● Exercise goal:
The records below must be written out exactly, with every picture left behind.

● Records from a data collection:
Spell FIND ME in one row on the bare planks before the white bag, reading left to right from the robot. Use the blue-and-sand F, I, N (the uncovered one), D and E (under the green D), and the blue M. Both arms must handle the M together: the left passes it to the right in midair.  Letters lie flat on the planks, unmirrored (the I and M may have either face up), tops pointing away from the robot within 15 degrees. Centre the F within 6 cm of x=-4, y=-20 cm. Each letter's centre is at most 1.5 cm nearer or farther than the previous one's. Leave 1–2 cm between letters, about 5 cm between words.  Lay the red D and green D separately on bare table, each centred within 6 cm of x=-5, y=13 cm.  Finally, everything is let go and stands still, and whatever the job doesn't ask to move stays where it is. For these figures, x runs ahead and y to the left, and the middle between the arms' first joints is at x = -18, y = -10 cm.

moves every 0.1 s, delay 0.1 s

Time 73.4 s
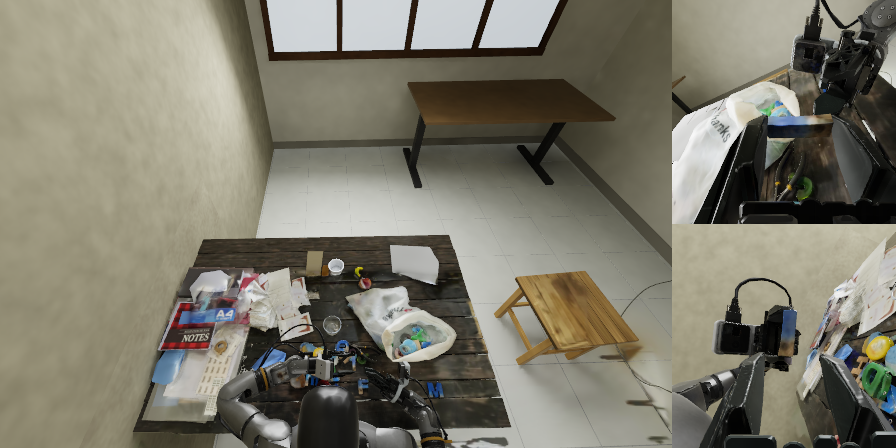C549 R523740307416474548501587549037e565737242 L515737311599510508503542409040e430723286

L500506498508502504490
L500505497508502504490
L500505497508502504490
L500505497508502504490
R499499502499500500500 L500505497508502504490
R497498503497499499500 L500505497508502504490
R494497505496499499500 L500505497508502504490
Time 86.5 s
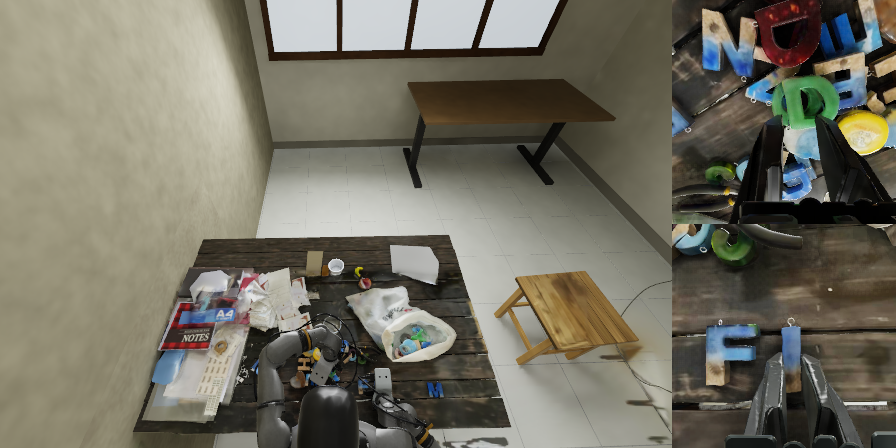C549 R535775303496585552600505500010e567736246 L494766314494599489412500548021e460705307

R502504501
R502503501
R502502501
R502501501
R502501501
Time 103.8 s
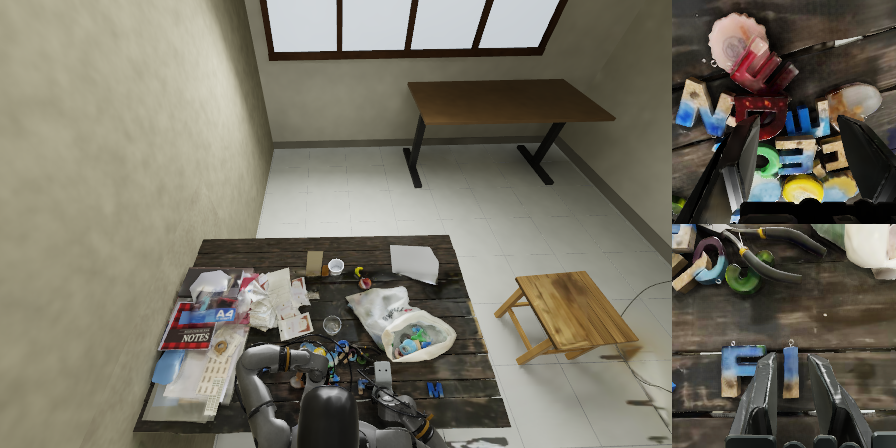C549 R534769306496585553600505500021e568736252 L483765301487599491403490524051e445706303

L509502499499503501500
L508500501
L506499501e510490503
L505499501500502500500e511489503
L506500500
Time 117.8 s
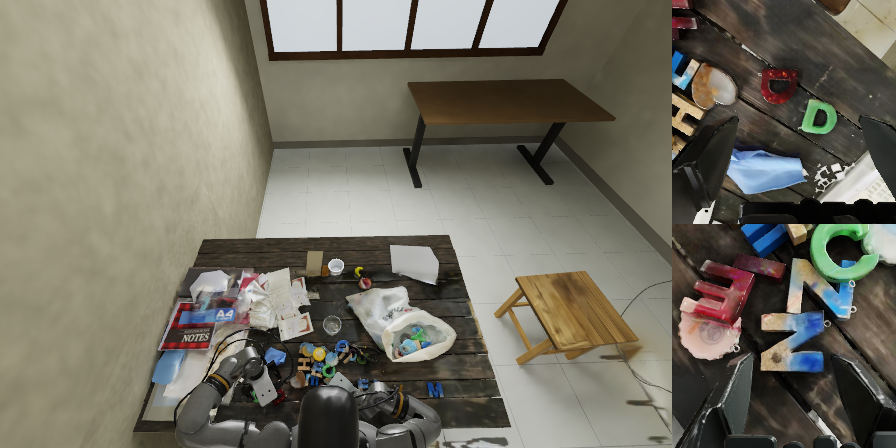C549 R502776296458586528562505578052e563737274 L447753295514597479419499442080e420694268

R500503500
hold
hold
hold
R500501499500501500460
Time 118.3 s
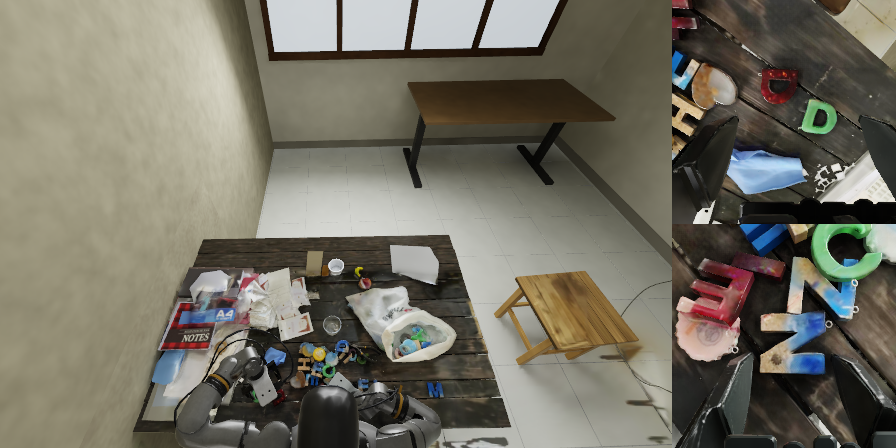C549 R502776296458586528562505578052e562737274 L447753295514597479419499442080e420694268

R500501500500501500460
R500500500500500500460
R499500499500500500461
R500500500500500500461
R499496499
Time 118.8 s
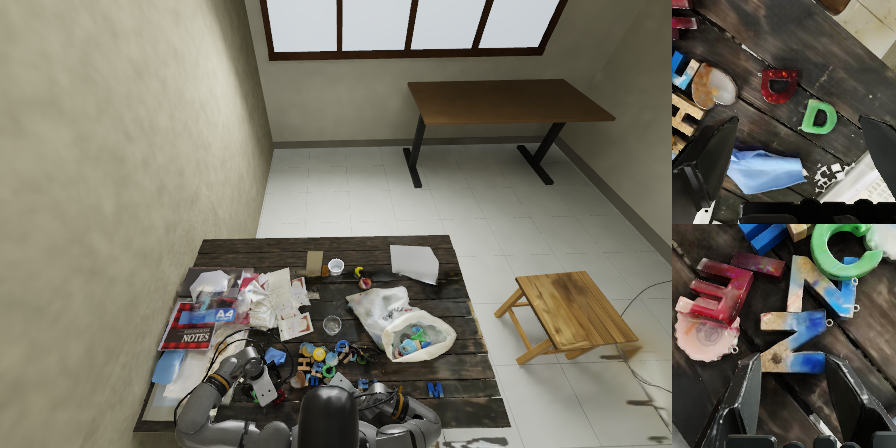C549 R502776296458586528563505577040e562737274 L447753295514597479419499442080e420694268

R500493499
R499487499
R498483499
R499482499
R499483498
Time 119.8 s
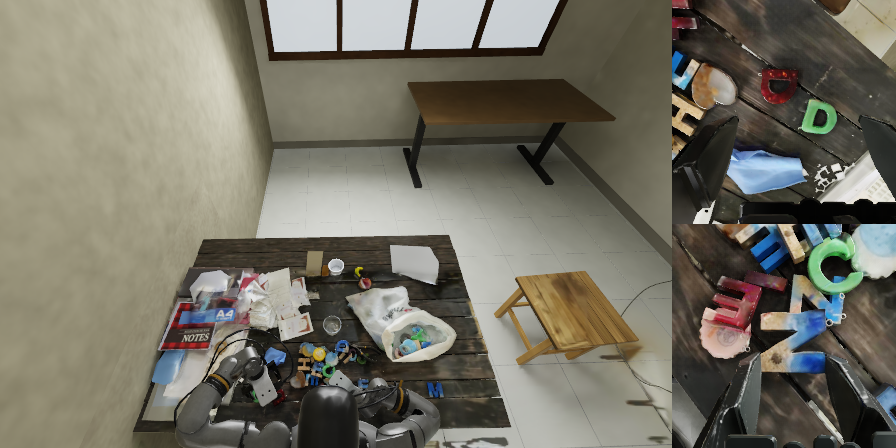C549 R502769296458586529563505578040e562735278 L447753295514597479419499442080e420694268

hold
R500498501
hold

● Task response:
Spell FIND ME in one row on the bare planks before the white bag, reading left to right from the robot. Use the blue-and-sand F, I, N (the uncovered one), D and E (under the green D), and the blue M. Both arms must handle the M together: the left passes it to the right in midair.  Letters lie flat on the planks, unmirrored (the I and M may have either face up), tops pointing away from the robot within 15 degrees. Centre the F within 6 cm of x=-4, y=-20 cm. Each letter's centre is at most 1.5 cm nearer or farther than the previous one's. Leave 1–2 cm between letters, about 5 cm between words.  Lay the red D and green D separately on bare table, each centred within 6 cm of x=-5, y=13 cm.  Finally, everything is let go and stands still, and whatever the job doesn't ask to move stays where it is. For these figures, x runs ahead and y to the left, and the middle between the arms' first joints is at x = -18, y = -10 cm.

moves every 0.1 s, delay 0.1 s

Time 73.4 s
C549 R523740307416474548501587549037e565737242 L515737311599510508503542409040e430723286

L500506498508502504490
L500505497508502504490
L500505497508502504490
L500505497508502504490
R499499502499500500500 L500505497508502504490
R497498503497499499500 L500505497508502504490
R494497505496499499500 L500505497508502504490
Time 86.5 s
C549 R535775303496585552600505500010e567736246 L494766314494599489412500548021e460705307

R502504501
R502503501
R502502501
R502501501
R502501501
Time 103.8 s
C549 R534769306496585553600505500021e568736252 L483765301487599491403490524051e445706303

L509502499499503501500
L508500501
L506499501e510490503
L505499501500502500500e511489503
L506500500
Time 117.8 s
C549 R502776296458586528562505578052e563737274 L447753295514597479419499442080e420694268

R500503500
hold
hold
hold
R500501499500501500460
Time 118.3 s
C549 R502776296458586528562505578052e562737274 L447753295514597479419499442080e420694268

R500501500500501500460
R500500500500500500460
R499500499500500500461
R500500500500500500461
R499496499
Time 118.8 s
C549 R502776296458586528563505577040e562737274 L447753295514597479419499442080e420694268

R500493499
R499487499
R498483499
R499482499
R499483498
Time 119.8 s
C549 R502769296458586529563505578040e562735278 L447753295514597479419499442080e420694268

hold
R500498501
hold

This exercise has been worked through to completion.